Einde inhoudsopgave
De dwangsom in het burgerlijk recht (BPP nr. V) 2006/7.3.2
7.3.2 Een dwangsom sui generis
Mr. M.B. Beekhoven van den Boezem, datum 19-12-2006
- Datum
19-12-2006
- Auteur
Mr. M.B. Beekhoven van den Boezem
- JCDI
JCDI:ADS379176:1
- Vakgebied(en)
Burgerlijk procesrecht (V)
Voetnoten
Voetnoten
De dwangsom ex art. 162 lid 3 Rv is dus geen novum: er heeft slechts een verhuizing en kleinschalige verbouwing plaatsgevonden van het oorspronkelijke art. 8 van het Wetboek van Koophandel.
Zie Kamerstukken II 1967/68, 9595, nr. 3, p. 22. De sanctie werd blijkens de MvT ingevoerd omdat de tot dan toe bestaande sanctie, dat de rechter uit de niet-voldoening aan zijn bevel de gevolgtrekking kon maken die hem geraden zou voorkomen, met het oog op de procedure voor de ondernemingskamer te zwak werd geacht; kennelijk werden de art. 611a en b Rv (oud) niet toepasselijk geacht.
Het feit dat de dwangsomveroordeling uit art. 162 lid 3 Rv een op zichzelf staand karakter heeft, moet ook uit de wetsgeschiedenis worden afgeleid: uit de parlementaire geschiedenis met betrekking tot art. 8 van het Wetboek van Koophandel, waarvan het huidige art. 162 lid 3 Rv is afgeleid,1 blijkt immers dat de wetgever in 1968 meende met art. 8 WvK (oud) een dwangsom te introduceren die er onder het toen geldende recht nog niet was.2 Het ambtshalve uitspreken van een dwangsomveroordeling was onder de tekst van de destijds vigerende dwangsomregeling namelijk evenmin geoorloofd.

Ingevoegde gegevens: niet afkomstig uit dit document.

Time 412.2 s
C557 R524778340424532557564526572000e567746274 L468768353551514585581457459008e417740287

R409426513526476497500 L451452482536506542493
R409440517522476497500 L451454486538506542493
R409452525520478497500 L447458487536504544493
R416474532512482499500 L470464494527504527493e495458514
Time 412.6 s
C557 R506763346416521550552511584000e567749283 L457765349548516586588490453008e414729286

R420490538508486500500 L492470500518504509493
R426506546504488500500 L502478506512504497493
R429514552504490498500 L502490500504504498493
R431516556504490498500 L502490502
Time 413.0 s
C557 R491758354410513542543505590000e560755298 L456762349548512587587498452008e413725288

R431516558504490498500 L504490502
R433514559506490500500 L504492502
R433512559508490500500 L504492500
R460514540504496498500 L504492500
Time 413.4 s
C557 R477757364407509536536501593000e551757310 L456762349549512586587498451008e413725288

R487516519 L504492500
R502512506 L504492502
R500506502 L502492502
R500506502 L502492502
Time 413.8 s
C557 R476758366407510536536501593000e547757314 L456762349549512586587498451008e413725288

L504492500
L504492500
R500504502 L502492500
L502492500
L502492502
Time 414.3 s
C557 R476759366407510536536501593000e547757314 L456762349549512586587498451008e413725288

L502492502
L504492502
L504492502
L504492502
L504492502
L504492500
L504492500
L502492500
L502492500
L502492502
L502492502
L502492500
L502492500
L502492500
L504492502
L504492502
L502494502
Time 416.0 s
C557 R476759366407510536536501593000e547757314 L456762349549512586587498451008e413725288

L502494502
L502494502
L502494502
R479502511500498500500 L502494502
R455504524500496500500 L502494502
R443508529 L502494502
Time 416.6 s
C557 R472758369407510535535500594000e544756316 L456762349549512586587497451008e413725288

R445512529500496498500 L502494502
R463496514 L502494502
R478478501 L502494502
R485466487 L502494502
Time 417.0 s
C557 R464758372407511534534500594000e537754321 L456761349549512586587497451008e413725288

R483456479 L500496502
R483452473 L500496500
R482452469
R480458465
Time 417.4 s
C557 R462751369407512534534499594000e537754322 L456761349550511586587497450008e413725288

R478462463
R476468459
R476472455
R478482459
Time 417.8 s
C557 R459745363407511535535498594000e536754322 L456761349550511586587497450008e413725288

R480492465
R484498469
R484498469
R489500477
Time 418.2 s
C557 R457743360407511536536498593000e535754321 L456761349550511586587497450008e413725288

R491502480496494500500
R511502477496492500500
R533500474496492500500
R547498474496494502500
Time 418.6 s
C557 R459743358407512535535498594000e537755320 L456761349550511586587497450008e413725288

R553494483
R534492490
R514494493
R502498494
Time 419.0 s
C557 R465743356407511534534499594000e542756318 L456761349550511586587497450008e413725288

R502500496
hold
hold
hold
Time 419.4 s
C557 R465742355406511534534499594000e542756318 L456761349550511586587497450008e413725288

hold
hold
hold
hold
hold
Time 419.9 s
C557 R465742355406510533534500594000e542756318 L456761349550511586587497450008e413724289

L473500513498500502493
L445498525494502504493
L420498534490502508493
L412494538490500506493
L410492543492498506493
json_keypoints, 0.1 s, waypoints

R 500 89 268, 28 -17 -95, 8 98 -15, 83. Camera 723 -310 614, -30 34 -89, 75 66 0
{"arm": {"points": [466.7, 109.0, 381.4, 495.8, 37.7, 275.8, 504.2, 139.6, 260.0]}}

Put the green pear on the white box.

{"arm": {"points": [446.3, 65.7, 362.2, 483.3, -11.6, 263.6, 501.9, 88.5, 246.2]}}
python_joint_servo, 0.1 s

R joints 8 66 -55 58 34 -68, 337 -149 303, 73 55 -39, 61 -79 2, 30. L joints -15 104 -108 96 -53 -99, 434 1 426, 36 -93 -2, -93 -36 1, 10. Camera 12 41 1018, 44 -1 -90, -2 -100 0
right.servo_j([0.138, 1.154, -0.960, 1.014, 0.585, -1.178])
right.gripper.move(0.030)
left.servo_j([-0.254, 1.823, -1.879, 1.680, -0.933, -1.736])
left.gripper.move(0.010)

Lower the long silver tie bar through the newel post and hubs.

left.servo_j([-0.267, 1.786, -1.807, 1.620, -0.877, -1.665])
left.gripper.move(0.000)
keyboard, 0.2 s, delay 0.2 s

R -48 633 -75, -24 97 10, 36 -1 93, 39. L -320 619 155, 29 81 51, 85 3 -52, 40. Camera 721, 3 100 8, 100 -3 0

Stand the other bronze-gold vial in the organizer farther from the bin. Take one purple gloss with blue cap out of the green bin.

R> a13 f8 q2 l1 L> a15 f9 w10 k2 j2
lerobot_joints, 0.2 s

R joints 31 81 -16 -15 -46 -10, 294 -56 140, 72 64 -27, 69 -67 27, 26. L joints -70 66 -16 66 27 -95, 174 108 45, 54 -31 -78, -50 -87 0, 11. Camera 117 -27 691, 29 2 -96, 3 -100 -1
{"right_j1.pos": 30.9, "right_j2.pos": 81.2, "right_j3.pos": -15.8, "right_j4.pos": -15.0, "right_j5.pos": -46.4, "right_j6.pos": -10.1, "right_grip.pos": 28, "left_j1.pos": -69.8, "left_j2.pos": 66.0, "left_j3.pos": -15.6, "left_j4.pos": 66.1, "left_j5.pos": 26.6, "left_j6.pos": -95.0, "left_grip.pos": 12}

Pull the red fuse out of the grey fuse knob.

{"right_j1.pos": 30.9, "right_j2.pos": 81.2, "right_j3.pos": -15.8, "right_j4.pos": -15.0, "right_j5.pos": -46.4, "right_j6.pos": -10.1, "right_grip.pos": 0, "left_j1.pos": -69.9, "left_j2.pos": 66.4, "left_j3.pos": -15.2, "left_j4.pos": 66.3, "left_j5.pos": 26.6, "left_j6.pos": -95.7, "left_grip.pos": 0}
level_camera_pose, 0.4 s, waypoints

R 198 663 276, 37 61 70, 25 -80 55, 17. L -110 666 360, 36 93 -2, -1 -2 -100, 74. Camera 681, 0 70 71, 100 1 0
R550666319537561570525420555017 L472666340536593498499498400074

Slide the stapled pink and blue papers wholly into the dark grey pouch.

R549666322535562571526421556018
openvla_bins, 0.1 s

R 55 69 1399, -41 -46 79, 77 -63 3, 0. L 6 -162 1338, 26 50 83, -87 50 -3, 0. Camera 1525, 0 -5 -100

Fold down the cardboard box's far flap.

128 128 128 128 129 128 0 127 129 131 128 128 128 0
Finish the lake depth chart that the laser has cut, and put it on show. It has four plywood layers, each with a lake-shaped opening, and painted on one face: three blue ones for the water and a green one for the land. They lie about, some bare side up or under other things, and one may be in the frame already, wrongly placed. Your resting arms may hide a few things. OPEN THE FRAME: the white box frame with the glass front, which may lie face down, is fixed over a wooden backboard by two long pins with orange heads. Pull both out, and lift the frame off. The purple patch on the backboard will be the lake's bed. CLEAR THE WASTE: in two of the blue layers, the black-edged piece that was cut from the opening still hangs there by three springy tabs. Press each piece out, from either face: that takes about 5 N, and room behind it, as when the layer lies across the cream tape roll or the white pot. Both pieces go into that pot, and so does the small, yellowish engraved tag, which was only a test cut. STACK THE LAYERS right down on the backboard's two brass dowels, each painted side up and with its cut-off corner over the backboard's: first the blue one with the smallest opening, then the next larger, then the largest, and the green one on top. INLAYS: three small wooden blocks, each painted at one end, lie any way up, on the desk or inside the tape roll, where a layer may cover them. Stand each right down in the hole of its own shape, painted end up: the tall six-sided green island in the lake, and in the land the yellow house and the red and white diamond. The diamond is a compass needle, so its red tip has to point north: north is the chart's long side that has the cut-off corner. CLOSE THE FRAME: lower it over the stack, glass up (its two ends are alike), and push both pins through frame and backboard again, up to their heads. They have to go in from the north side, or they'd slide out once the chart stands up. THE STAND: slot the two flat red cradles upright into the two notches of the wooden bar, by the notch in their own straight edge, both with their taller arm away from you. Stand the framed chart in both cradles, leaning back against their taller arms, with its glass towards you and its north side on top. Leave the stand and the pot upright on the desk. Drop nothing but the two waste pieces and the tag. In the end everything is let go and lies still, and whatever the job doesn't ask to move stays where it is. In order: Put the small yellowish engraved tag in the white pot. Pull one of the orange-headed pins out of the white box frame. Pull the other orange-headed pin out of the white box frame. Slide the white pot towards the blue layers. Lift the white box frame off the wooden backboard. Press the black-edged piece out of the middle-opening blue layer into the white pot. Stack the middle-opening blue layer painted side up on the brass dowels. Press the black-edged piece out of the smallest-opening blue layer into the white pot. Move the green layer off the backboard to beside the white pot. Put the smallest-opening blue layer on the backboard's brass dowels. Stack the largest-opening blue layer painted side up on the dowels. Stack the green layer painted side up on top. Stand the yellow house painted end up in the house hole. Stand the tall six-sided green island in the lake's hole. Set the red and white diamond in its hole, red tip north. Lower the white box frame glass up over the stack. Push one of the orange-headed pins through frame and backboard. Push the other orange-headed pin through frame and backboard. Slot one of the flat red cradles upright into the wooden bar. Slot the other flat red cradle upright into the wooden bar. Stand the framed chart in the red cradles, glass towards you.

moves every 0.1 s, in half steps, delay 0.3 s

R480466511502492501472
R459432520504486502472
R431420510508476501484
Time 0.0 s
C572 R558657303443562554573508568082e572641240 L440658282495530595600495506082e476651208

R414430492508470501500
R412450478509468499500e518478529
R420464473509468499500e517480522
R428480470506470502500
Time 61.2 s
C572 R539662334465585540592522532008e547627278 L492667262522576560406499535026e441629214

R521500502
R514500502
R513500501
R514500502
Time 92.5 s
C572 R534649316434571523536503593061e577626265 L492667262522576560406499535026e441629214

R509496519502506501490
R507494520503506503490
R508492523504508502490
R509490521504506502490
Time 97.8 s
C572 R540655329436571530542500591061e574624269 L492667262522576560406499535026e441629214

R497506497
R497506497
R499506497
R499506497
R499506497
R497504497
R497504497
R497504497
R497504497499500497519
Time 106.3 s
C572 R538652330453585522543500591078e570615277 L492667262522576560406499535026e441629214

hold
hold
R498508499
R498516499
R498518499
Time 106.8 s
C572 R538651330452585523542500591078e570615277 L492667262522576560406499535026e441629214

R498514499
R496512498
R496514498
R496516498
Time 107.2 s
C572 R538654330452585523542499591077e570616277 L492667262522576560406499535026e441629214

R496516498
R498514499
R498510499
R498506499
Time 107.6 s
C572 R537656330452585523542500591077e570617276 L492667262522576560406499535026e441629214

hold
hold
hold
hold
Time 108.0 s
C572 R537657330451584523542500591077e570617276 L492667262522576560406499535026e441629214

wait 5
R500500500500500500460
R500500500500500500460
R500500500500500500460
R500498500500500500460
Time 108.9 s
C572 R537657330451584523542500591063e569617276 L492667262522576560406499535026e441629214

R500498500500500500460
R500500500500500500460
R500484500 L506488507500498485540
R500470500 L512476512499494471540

Omdat blijkens de Memorie van Toelichting in de praktijk evenwel een dringende behoefte werd gevoeld aan de mogelijkheid voor de rechter om aan het niet voldoen aan de in dit artikel neergelegde verplichting een sanctie te verbinden, creëerde de wetgever in art. 8 van het Wetboek van Koophandel een afzonderlijke wettelijke basis voor deze dwangsomveroordeling. De huidige mogelijkheid voor de rechter om in de jaarrekeningprocedure aan zijn ambtshalve bevel een dwangsomveroordeling te verbinden, moet aldus - net zoals bij invoering daarvan als een bijzondere, van de algemene dwangsomregeling losstaande, bevoegdheid worden gezien. Ten opzichte van de huidige Beneluxregeling dient de dwangsom van art. 162 lid 3 Rv dan ook als een dwangsom sui generis beschouwd te worden.